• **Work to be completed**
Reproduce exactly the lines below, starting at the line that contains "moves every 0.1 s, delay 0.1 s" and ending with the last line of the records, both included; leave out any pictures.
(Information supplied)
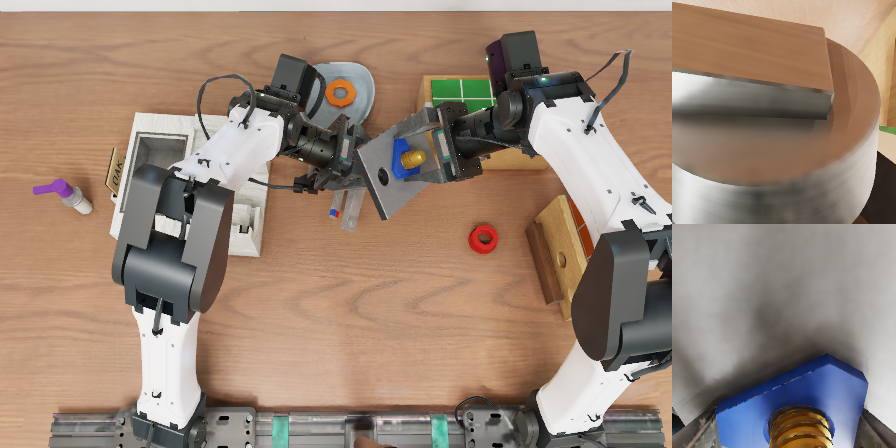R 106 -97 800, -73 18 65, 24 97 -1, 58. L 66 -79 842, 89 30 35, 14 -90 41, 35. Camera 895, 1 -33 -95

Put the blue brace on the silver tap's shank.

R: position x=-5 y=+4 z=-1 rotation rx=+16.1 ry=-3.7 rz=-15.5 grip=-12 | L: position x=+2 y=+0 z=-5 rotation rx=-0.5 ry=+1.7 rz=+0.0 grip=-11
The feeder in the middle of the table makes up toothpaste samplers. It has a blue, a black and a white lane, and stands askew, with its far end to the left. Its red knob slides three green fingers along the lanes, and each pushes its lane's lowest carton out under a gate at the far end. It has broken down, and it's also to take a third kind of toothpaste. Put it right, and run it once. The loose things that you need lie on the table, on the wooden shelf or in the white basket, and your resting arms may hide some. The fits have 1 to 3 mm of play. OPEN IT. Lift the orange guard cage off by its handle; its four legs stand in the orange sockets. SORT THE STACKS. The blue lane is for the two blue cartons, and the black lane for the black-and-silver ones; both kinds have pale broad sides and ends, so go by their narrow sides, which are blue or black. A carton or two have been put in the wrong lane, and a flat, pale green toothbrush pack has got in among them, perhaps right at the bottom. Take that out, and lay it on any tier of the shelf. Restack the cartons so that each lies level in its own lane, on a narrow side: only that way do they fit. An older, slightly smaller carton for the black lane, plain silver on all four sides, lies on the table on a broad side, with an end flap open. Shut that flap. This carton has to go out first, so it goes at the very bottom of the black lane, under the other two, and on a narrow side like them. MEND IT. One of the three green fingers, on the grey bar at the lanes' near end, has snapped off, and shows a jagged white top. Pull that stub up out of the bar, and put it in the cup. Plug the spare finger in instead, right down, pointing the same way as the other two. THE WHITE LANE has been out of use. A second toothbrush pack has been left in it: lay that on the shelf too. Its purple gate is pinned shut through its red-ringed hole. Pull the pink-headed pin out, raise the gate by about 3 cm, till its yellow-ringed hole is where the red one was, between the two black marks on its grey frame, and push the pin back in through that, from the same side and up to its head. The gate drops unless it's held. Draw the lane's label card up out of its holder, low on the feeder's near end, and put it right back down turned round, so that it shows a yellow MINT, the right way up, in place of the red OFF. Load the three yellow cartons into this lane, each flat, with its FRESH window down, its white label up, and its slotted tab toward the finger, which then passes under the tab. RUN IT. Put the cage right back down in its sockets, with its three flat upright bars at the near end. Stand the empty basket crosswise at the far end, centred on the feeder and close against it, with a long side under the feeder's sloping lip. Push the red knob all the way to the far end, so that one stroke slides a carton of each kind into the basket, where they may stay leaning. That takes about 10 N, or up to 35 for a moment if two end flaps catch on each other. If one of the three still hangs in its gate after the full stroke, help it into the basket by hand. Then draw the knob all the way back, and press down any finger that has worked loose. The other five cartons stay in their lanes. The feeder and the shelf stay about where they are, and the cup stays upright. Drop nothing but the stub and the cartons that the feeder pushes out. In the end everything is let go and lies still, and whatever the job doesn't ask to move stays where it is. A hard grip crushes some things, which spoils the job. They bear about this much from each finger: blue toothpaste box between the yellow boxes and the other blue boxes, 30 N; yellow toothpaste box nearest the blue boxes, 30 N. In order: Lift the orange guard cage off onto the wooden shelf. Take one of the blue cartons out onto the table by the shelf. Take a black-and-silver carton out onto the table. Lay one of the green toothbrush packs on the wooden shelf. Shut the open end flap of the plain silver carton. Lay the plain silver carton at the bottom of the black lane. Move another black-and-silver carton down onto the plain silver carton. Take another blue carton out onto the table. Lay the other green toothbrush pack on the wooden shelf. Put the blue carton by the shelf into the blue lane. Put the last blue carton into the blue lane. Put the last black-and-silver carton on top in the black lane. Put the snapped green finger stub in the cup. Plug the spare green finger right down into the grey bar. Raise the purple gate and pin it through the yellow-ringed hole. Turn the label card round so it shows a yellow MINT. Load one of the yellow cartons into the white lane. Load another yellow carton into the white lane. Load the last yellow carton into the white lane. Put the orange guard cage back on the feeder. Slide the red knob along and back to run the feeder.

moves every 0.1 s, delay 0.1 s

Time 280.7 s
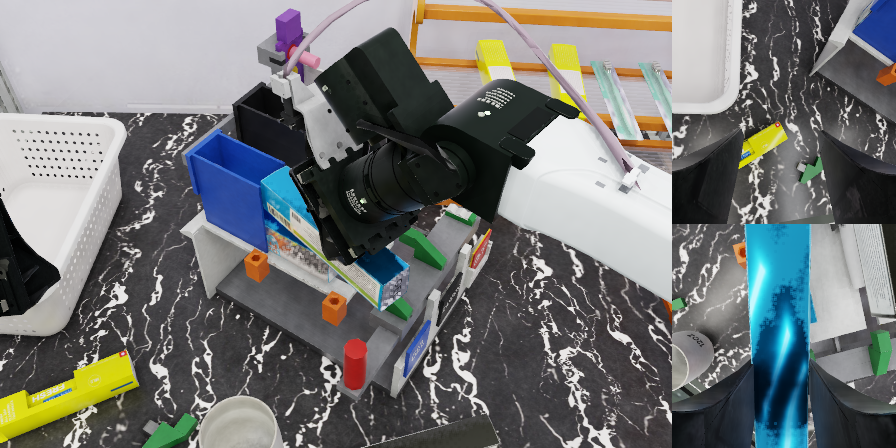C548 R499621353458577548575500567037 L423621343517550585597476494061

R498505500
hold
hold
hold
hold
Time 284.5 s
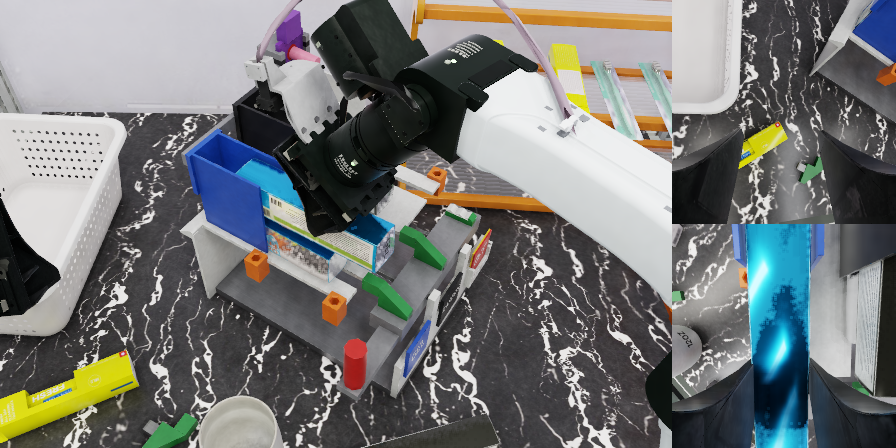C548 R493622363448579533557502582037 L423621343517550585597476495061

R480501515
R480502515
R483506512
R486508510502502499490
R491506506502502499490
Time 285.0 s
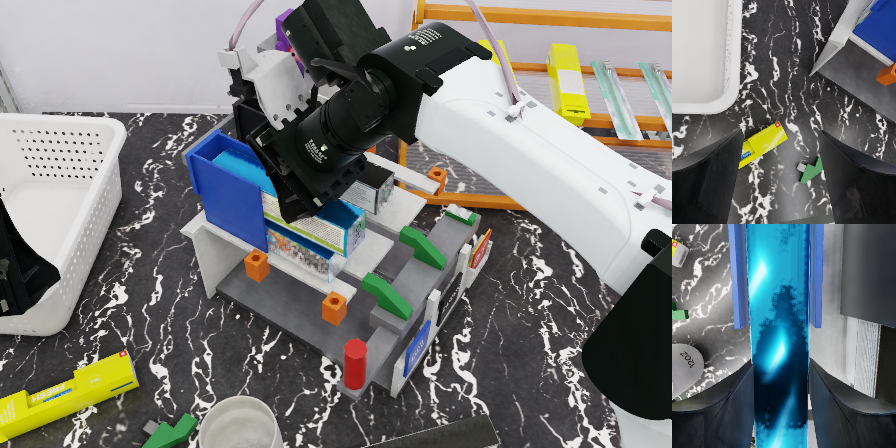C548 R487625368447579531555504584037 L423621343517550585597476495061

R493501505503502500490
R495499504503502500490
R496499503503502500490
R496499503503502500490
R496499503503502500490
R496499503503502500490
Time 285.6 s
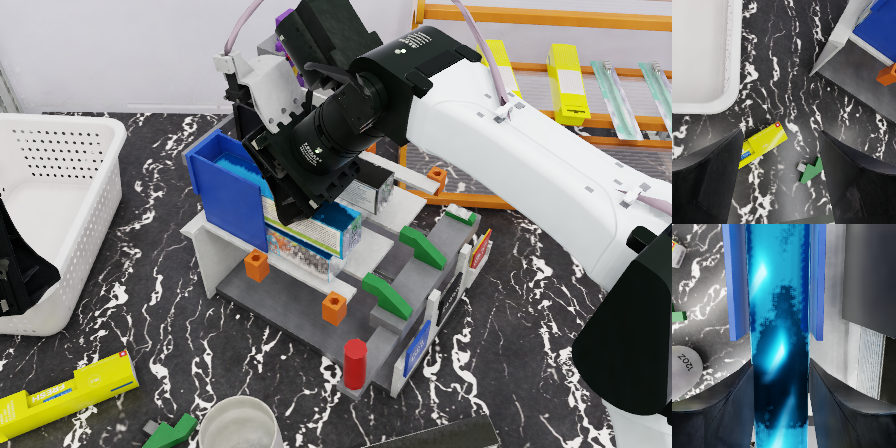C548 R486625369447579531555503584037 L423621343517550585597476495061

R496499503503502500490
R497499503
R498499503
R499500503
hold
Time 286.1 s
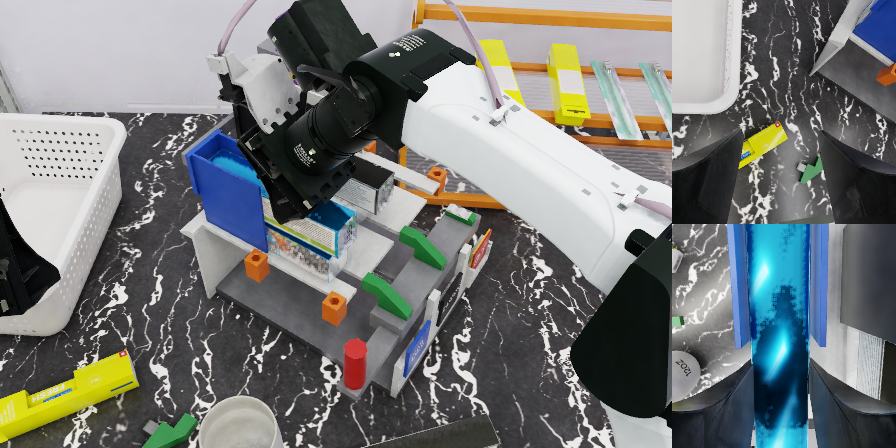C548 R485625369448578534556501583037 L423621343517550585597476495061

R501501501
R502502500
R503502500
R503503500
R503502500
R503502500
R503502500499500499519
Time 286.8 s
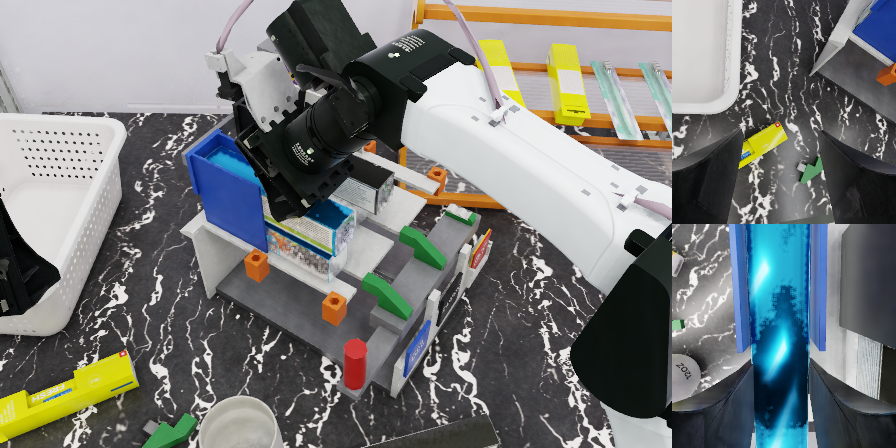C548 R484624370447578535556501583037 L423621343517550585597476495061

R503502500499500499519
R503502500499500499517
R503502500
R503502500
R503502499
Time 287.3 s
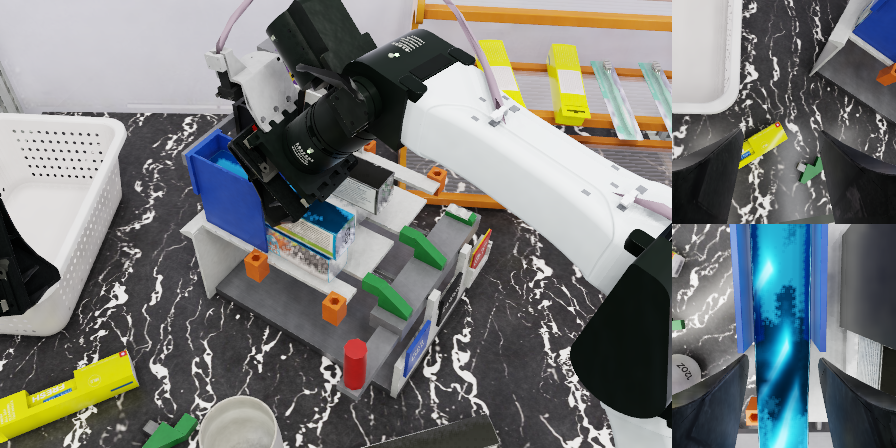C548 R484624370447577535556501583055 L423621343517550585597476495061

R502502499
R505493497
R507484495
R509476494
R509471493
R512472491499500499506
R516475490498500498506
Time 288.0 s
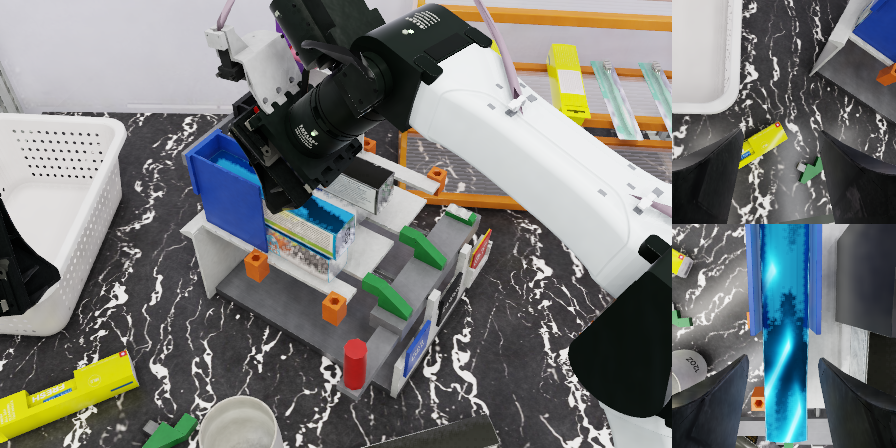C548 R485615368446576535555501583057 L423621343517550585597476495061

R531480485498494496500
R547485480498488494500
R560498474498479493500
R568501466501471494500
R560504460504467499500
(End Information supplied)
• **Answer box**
moves every 0.1 s, delay 0.1 s

Time 280.7 s
C548 R499621353458577548575500567037 L423621343517550585597476494061

R498505500
hold
hold
hold
hold
Time 284.5 s
C548 R493622363448579533557502582037 L423621343517550585597476495061

R480501515
R480502515
R483506512
R486508510502502499490
R491506506502502499490
Time 285.0 s
C548 R487625368447579531555504584037 L423621343517550585597476495061

R493501505503502500490
R495499504503502500490
R496499503503502500490
R496499503503502500490
R496499503503502500490
R496499503503502500490
Time 285.6 s
C548 R486625369447579531555503584037 L423621343517550585597476495061

R496499503503502500490
R497499503
R498499503
R499500503
hold
Time 286.1 s
C548 R485625369448578534556501583037 L423621343517550585597476495061

R501501501
R502502500
R503502500
R503503500
R503502500
R503502500
R503502500499500499519
Time 286.8 s
C548 R484624370447578535556501583037 L423621343517550585597476495061

R503502500499500499519
R503502500499500499517
R503502500
R503502500
R503502499
Time 287.3 s
C548 R484624370447577535556501583055 L423621343517550585597476495061

R502502499
R505493497
R507484495
R509476494
R509471493
R512472491499500499506
R516475490498500498506
Time 288.0 s
C548 R485615368446576535555501583057 L423621343517550585597476495061

R531480485498494496500
R547485480498488494500
R560498474498479493500
R568501466501471494500
R560504460504467499500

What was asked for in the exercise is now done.